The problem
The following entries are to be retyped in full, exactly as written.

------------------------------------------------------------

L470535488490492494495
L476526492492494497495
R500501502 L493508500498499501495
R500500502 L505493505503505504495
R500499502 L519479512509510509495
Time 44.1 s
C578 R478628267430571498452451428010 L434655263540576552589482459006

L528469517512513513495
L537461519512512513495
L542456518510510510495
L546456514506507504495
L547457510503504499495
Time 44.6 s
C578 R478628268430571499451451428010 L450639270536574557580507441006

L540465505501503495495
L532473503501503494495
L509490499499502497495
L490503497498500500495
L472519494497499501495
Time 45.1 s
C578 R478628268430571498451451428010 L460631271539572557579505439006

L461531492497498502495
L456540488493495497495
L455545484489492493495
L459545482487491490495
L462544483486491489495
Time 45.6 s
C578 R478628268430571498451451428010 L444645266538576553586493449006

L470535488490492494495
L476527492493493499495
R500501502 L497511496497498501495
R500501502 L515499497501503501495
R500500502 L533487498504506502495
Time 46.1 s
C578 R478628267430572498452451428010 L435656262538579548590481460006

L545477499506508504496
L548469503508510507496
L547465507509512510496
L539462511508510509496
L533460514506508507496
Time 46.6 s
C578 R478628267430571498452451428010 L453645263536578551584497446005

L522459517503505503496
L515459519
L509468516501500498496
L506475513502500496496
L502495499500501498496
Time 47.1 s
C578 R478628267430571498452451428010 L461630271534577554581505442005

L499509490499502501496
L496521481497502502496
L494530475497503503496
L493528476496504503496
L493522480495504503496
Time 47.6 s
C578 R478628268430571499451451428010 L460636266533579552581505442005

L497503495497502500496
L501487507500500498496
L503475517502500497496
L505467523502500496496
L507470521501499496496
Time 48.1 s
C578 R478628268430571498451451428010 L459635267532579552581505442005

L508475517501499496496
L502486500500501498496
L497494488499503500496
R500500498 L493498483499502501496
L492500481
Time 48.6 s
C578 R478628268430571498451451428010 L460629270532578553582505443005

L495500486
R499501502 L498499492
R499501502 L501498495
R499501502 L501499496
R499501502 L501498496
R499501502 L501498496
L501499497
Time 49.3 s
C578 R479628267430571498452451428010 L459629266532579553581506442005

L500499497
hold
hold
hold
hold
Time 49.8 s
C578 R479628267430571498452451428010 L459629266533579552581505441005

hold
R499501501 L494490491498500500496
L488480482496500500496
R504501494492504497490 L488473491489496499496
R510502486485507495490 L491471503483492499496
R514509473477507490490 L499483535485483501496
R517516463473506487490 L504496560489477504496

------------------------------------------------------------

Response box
L470535488490492494495
L476526492492494497495
R500501502 L493508500498499501495
R500500502 L505493505503505504495
R500499502 L519479512509510509495
Time 44.1 s
C578 R478628267430571498452451428010 L434655263540576552589482459006

L528469517512513513495
L537461519512512513495
L542456518510510510495
L546456514506507504495
L547457510503504499495
Time 44.6 s
C578 R478628268430571499451451428010 L450639270536574557580507441006

L540465505501503495495
L532473503501503494495
L509490499499502497495
L490503497498500500495
L472519494497499501495
Time 45.1 s
C578 R478628268430571498451451428010 L460631271539572557579505439006

L461531492497498502495
L456540488493495497495
L455545484489492493495
L459545482487491490495
L462544483486491489495
Time 45.6 s
C578 R478628268430571498451451428010 L444645266538576553586493449006

L470535488490492494495
L476527492493493499495
R500501502 L497511496497498501495
R500501502 L515499497501503501495
R500500502 L533487498504506502495
Time 46.1 s
C578 R478628267430572498452451428010 L435656262538579548590481460006

L545477499506508504496
L548469503508510507496
L547465507509512510496
L539462511508510509496
L533460514506508507496
Time 46.6 s
C578 R478628267430571498452451428010 L453645263536578551584497446005

L522459517503505503496
L515459519
L509468516501500498496
L506475513502500496496
L502495499500501498496
Time 47.1 s
C578 R478628267430571498452451428010 L461630271534577554581505442005

L499509490499502501496
L496521481497502502496
L494530475497503503496
L493528476496504503496
L493522480495504503496
Time 47.6 s
C578 R478628268430571499451451428010 L460636266533579552581505442005

L497503495497502500496
L501487507500500498496
L503475517502500497496
L505467523502500496496
L507470521501499496496
Time 48.1 s
C578 R478628268430571498451451428010 L459635267532579552581505442005

L508475517501499496496
L502486500500501498496
L497494488499503500496
R500500498 L493498483499502501496
L492500481
Time 48.6 s
C578 R478628268430571498451451428010 L460629270532578553582505443005

L495500486
R499501502 L498499492
R499501502 L501498495
R499501502 L501499496
R499501502 L501498496
R499501502 L501498496
L501499497
Time 49.3 s
C578 R479628267430571498452451428010 L459629266532579553581506442005

L500499497
hold
hold
hold
hold
Time 49.8 s
C578 R479628267430571498452451428010 L459629266533579552581505441005

hold
R499501501 L494490491498500500496
L488480482496500500496
R504501494492504497490 L488473491489496499496
R510502486485507495490 L491471503483492499496
R514509473477507490490 L499483535485483501496
R517516463473506487490 L504496560489477504496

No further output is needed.